Quito, January 5 (RHC)-- A Swedish software developer and digital privacy activist was arrested in April 2019 in Ecuador on allegations he accessed the computer system of a public institute without permission.  For nearly 2 years, Ola Bini has been waiting for his day in court.

Ola Bini has denied the charge, which carries a three- to five-year prison sentence, while human rights and digital privacy groups have urged the Ecuadorian authorities to ensure the 38-year-old gets a fair trial free from political interference.

After a pre-trial judge on December 16th ruled that prosecutors had enough evidence against Bini to proceed to trial, his lawyer Carlos Soria said he expects the proceedings to resume in early January.  “I know this case will go to trial,” Soria, who has previously called for the case to be dismissed on grounds of insufficient evidence and violations of due process, told Al Jazeera in a video interview on December 24. “In the trial, however, these accusations will not hold up.”

Bini’s arrest came only hours after Ecuador revoked immunity for WikiLeaks founder Julian Assange and evicted him from the country’s embassy in London, effectively turning him over to the British authorities.

In a news conference announcing Assange’s eviction, the Ecuadorian minister of interior at the time, Maria Paula Romo, said the country had “sufficient evidence” that a member of WikiLeaks close to Assange and living in Ecuador for many years was “attempting to destabilise the [Ecuadorian] government” alongside two Russian hackers.

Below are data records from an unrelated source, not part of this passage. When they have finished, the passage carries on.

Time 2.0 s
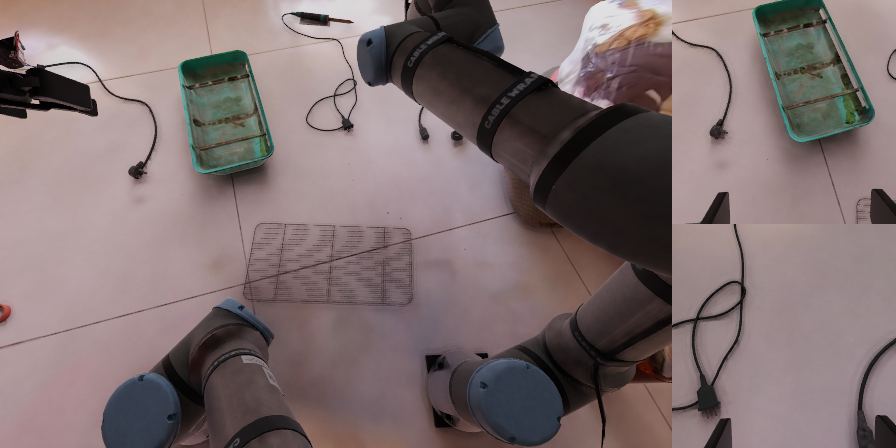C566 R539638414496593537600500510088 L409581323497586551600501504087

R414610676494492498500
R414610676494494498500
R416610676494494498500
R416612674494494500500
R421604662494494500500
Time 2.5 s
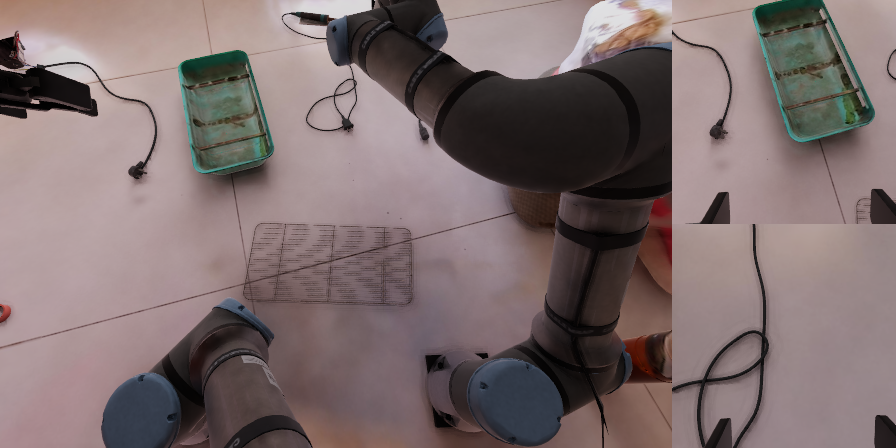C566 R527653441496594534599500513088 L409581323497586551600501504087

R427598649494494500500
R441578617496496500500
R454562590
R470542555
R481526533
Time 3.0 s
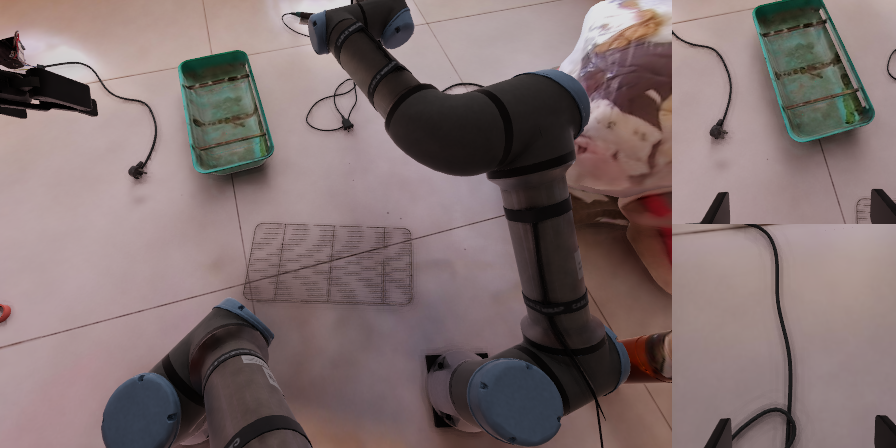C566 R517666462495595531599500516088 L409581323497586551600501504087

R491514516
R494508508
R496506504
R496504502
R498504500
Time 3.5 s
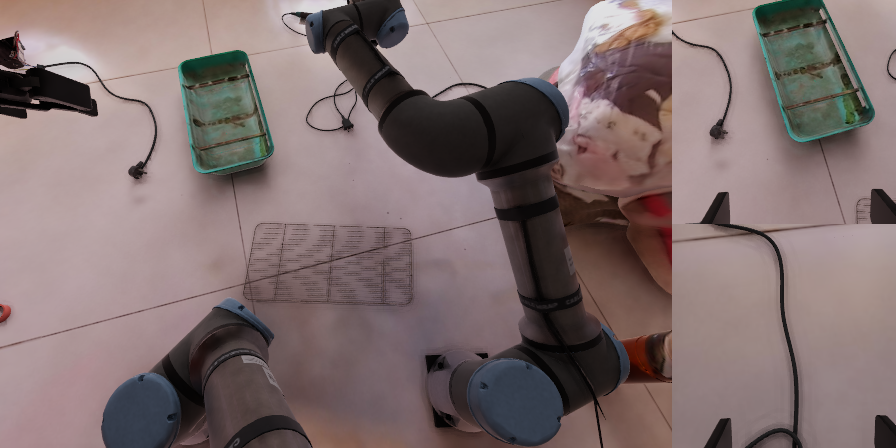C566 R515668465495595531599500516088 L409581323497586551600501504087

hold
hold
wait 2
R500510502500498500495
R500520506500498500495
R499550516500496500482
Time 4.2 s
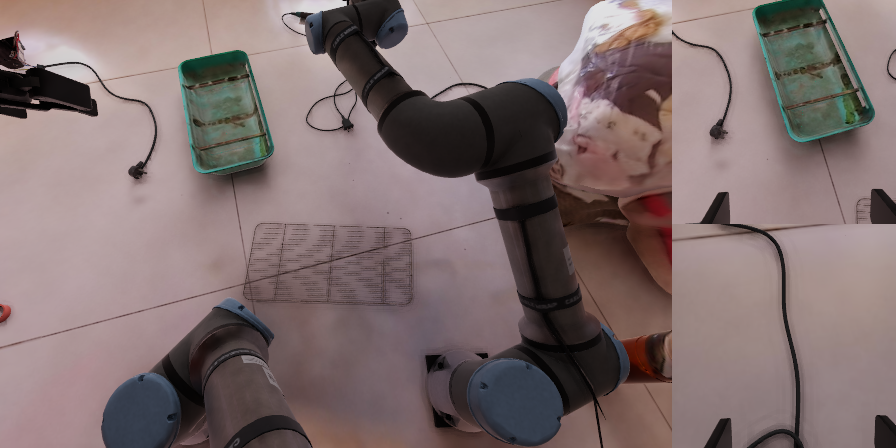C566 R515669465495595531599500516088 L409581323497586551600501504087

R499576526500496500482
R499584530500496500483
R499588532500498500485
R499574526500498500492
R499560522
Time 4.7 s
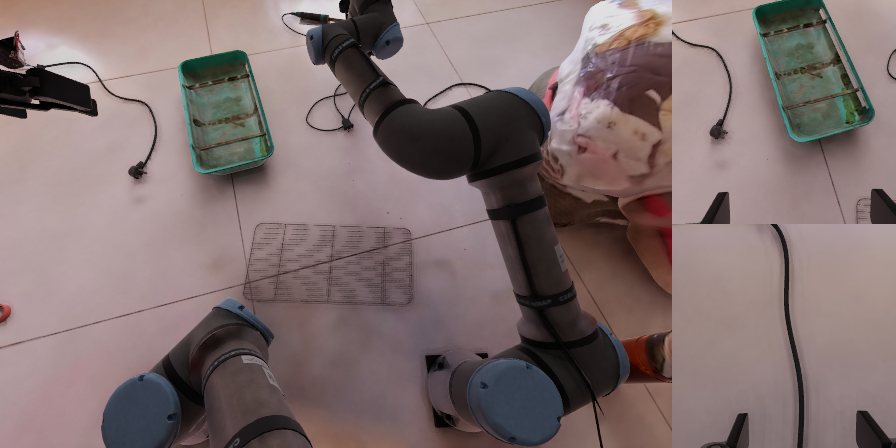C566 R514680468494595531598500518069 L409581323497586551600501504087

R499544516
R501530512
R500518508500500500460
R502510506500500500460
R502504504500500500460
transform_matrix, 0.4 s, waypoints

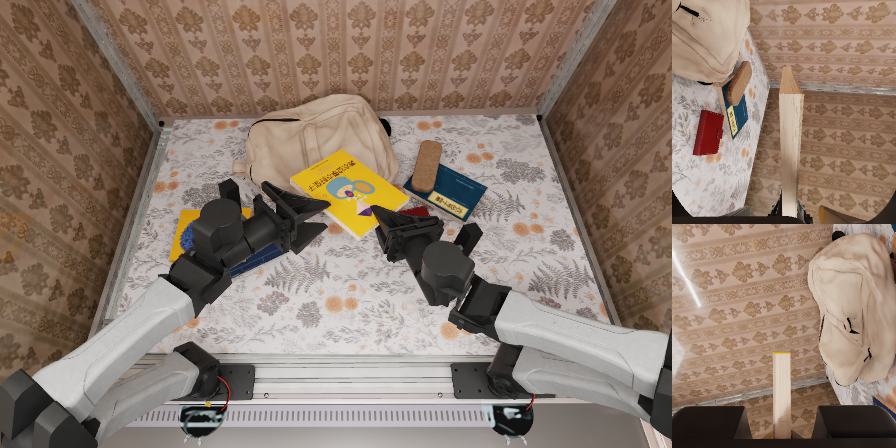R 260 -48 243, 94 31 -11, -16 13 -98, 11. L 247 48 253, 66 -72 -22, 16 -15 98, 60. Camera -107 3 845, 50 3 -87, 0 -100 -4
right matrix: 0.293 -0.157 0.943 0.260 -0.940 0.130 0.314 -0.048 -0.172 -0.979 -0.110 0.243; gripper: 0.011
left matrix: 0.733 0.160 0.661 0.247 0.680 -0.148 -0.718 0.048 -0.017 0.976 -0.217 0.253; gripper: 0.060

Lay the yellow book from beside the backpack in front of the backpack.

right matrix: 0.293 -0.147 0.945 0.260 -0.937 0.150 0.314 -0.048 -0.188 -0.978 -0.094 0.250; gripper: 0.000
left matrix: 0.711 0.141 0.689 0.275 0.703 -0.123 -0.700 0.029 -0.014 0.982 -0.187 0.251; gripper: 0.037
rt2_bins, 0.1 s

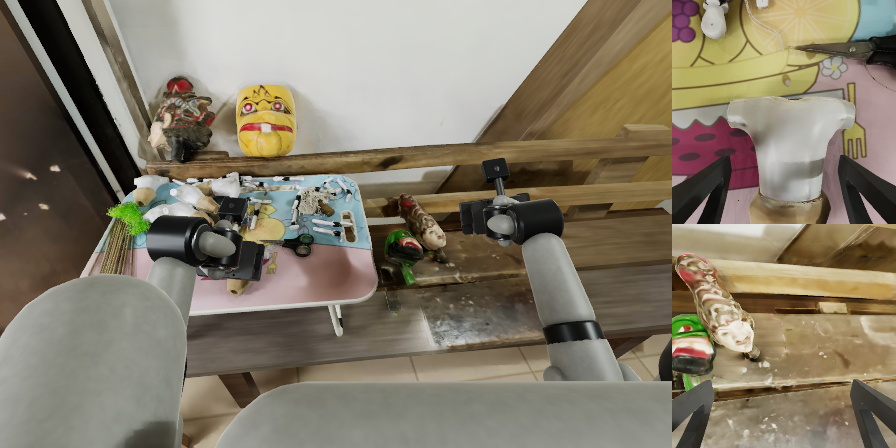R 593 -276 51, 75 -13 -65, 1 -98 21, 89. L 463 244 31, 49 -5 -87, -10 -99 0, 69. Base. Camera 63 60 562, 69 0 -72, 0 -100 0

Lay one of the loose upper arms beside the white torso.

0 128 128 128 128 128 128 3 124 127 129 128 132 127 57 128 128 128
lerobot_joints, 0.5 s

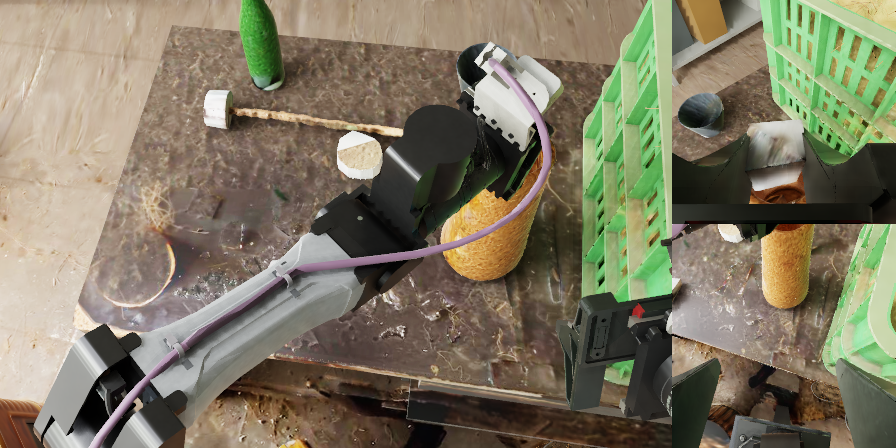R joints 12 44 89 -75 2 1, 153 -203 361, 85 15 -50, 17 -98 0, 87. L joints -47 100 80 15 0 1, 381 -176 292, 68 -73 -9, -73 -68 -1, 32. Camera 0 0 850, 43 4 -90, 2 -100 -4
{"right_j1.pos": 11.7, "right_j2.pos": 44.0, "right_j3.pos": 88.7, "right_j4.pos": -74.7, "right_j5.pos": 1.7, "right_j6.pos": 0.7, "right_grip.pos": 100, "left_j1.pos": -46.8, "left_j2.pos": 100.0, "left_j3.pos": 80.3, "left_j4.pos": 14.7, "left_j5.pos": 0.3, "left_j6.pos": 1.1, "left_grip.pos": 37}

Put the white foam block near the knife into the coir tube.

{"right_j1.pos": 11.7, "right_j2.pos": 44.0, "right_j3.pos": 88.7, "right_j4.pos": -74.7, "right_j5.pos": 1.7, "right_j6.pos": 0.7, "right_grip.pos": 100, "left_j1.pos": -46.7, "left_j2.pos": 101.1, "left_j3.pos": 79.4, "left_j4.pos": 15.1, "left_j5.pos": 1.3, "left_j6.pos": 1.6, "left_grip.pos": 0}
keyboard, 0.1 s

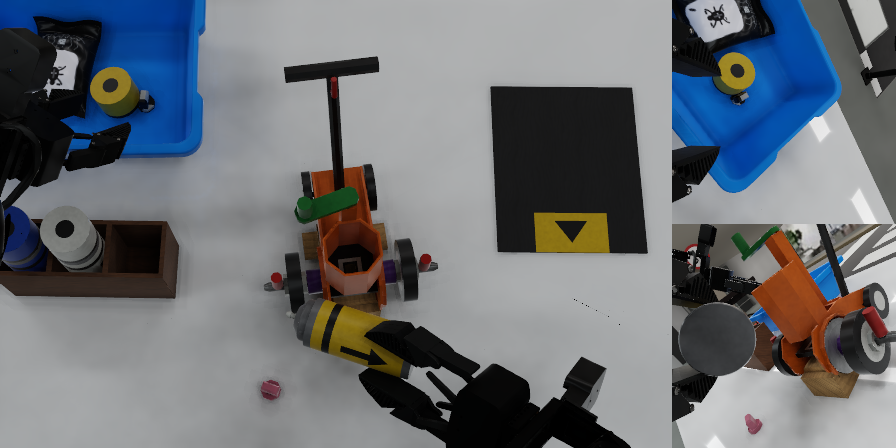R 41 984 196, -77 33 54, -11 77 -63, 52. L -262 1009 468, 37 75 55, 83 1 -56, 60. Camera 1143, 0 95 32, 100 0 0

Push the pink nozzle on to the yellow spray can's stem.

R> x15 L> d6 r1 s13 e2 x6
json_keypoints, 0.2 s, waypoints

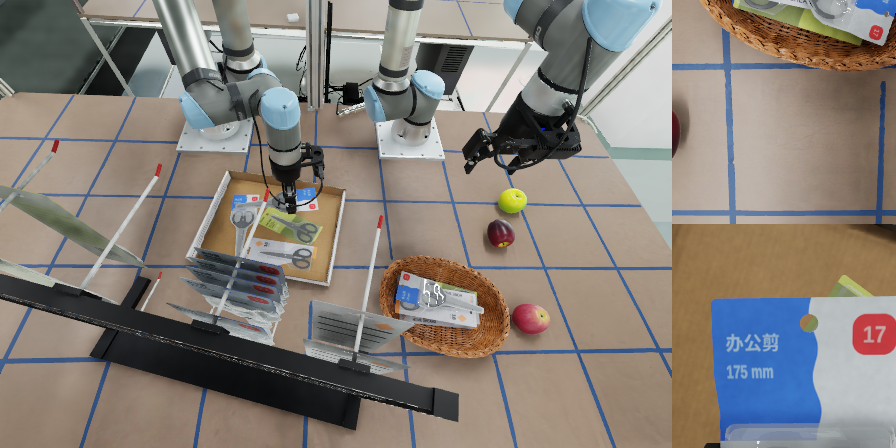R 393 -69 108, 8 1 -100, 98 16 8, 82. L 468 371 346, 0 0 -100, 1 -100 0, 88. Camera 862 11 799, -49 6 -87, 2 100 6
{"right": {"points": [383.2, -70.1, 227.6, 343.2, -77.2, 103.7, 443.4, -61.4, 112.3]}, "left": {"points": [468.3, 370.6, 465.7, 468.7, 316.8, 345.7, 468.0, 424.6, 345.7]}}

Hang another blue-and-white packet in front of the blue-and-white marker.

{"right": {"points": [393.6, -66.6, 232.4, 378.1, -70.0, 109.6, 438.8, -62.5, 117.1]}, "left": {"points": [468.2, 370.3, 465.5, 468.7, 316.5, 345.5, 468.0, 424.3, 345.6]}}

Bini, who has lived in Ecuador since 2013, was arrested at the Mariscal Sucre International Airport in Quito hours later while waiting to board a flight to Japan for a planned martial arts camp.  Police searched his apartment in the early morning hours of April 12, seizing a vast array of electronic devices and “books related to hacking.”

While Bini and Assange are friends and the two met multiple times during Assange’s asylum in the embassy, Bini has denied accusations that he worked for WikiLeaks or hacked computers and phones.  “I protect systems, I don’t break them,” he said in an interview in September 2019.

The expected resumption of Bini’s case this month also coincides with a British judge’s decision on Monday on to refuse the United States’s request to extradite Assange to face espionage and hacking charges.